Before you can guess, however, you must get a name. This is were the laziness of people becomes helpful. The kinds of people who will have easy to guess secret questions are also the kinds of people who would use the same user name for both a public forum and a member's only site.

It was in this sort of scenario that I found myself, and it was from here that my spider was born. It's job, harvest a list of user names from a website.

So, you want a spider huh?

Learning to read (and thus use) other people's code is something of an art form. However, authors can make it easy by providing verbose comments. If you don't like prose, feel free to skip to the end. All the source is provided there. Still here? Good, let's jump right in.


#!/usr/bin/php
<?php
    echo("\n");
    ...
?>

Those four lines are my standard openers to any PHP program. The first lets my computer know where PHP can be found. The send begins a block of PHP code, and the third prints a new line to the screen so any output I generate from here on out isn't smashed up against the command line. The elipsis represent where a block of code has been removed to make explanations easier. The final line marks the end of a block of PHP code.


$start = "http://searchlores.org/";

This line answers the question "Where should we start searching from?" The variable $start (in PHP all variables begin with a dollar sign) is initialized and told to contain the string "http://searchlores.org/" which is the URL our spider will start searching from.


$search = "/<em>(.*?)<\/em>/";

Another question answering line. "What should we be looking for?" The variable $search now holds a Perl compatible regular expression that will match anything between a set of emphasis tags. Yes, our spider has the ability to search within code. If you're not familiar with Perl regular expressions, I'd suggest you read up on them, 'cause this spider uses them quite a bit. Two of the resources I used during development were:

Anyways, back to the spider and the code.


if($url = parse_url($start))
{
    if(isset($url['scheme']))
    {
        $b_scheme = $url['scheme'];
        $b_url = $b_scheme."://";
    }
    if(isset($url['host']))
    {
        $b_host = $url['host'];
        $b_url = $b_url.$b_host;
    }
    if(isset($url['path']))
    {
        $b_path = dirname($url['path']);
        $b_url = $b_url.$b_path;
    }
}
else
{
    echo("\nError!\n");
    echo("Description: Unable to parse starting URL. ");
    echo("Please enter a different URL to start from.\n");
    echo("Starting URL: " .$start. "\n\n");
    exit;
}

Wow, that's a lot of stuff. Let's look at it line by line. The parse_url function in the argument of the if statement takes the URL held in $start and breaks it down into all it's separate pieces. These pieces (scheme, host, and path) are than stored in their own variables for use later. The else statement returns an error and terminates our spider if the URL we provided was unparsable (because we typed it in wrong or whatever).
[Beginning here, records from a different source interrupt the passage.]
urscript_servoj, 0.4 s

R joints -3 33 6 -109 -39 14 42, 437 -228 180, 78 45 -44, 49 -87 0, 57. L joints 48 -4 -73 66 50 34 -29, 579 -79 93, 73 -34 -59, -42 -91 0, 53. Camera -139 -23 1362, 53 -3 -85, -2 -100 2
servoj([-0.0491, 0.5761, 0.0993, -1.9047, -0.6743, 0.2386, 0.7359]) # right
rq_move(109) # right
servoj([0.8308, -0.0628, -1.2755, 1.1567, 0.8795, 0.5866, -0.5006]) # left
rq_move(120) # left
$links = array($start => "0");
$gold = array();

The variables $links and $gold are both arrays. While strings, like $start, hold only one thing, arrays can hold lots of things. $links holds the links that our spider is going to follow, and so we initialize it with the URL held in $start. We give it an initial value of "0" (it's a key => value array) to indicate that that link hasn't been followed yet. Later, a value of "1" will indicate that a link has been followed; that way we don't end up following the same link twice.

$gold is what's going to hold the results of our search, and it's initialized as an empty numeric array. While the keys in $link take the form of URLs, the keys in $gold take the form of numbers. Zero is the first element in the array, one is the second, two is the third, etc. Elements of arrays are accessed with brackets (as we shall see later), and it is possible to have arrays of arrays, but we'll get to that when we get to that.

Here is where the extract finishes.